Examples of Derivatives of Exponential Functions

Example: Differentiate $${a^{\sin x}} + {e^{\cos x}}$$ with respect to $$x$$.

We have the given function \[y = {a^{\sin x}} + {e^{\cos x}}\]

Now differentiate both sides with respect to $$x$$
\[\begin{gathered} \frac{{dy}}{{dx}} = \frac{d}{{dx}}\left( {{a^{\sin x}} + {e^{\cos x}}} \right) \\ \Rightarrow \frac{{dy}}{{dx}} = \frac{d}{{dx}}{a^{\sin x}} + \frac{d}{{dx}}{e^{\cos x}} \\ \end{gathered} \]

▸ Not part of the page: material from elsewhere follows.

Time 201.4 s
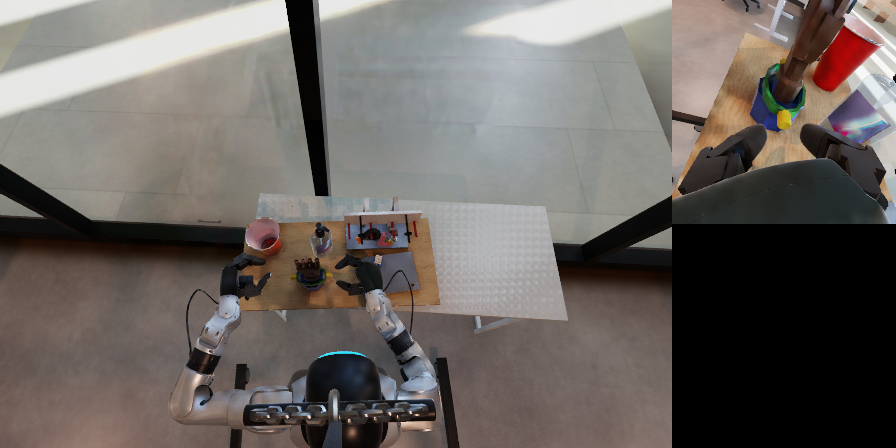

Using the derivative formula for exponential functions, we have
\[\begin{gathered} \Rightarrow \frac{{dy}}{{dx}} = {a^{\sin x}}\ln a\frac{d}{{dx}}\sin x + {e^{\cos x}}\frac{d}{{dx}}\cos x \\ \Rightarrow \frac{{dy}}{{dx}} = {a^{\sin x}}\ln a\cos x – {e^{\cos x}}\sin x \\ \end{gathered} \]

 

Example: Find $$\frac{{dy}}{{dx}}$$, if the given function is \[y = \ln \left( {\frac{{{e^x}}}{{1 + {e^x}}}} \right)\]

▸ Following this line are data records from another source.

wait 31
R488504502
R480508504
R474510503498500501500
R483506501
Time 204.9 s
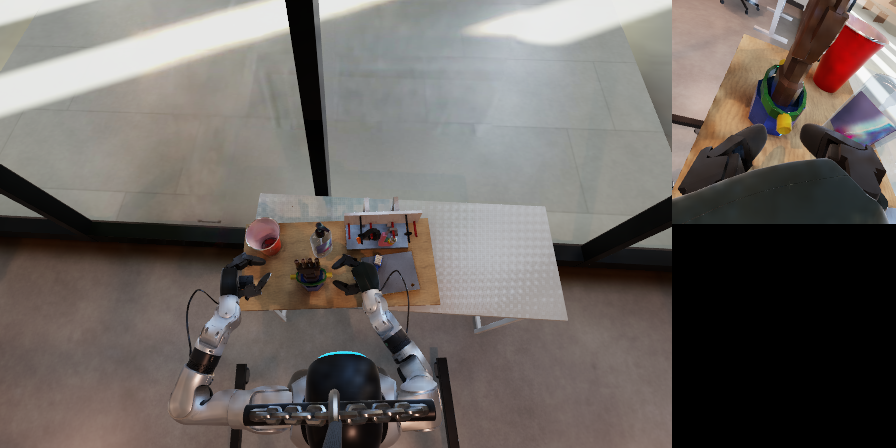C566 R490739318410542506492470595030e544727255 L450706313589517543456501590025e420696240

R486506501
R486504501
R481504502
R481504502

We have the given function as
\[\begin{gathered} y = \ln \left( {\frac{{{e^x}}}{{1 + {e^x}}}} \right) \\ \Rightarrow y = \ln {e^x} – \ln \left( {1 + {e^x}} \right) \\ \end{gathered} \]

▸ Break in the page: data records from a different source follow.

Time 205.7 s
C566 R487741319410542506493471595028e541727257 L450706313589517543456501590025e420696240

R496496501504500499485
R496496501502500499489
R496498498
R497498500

Now differentiate both sides with respect to $$x$$
\[\begin{gathered} \frac{{dy}}{{dx}} = \frac{d}{{dx}}\ln {e^x} – \frac{d}{{dx}}\ln \left( {1 + {e^x}} \right) \\ \Rightarrow \frac{{dy}}{{dx}} = \frac{1}{{{e^x}}}\frac{d}{{dx}}{e^x} – \frac{1}{{1 + {e^x}}}\frac{d}{{dx}}\left( {1 + {e^x}} \right) \\ \Rightarrow \frac{{dy}}{{dx}} = \frac{{{e^x}}}{{{e^x}}} – \frac{{{e^x}}}{{1 + {e^x}}} \\ \Rightarrow \frac{{dy}}{{dx}} = 1 – \frac{{{e^x}}}{{1 + {e^x}}} = \frac{{1 + {e^x} – {e^x}}}{{1 + {e^x}}} \\ \Rightarrow \frac{{dy}}{{dx}} = \frac{1}{{1 + {e^x}}} \\ \end{gathered} \]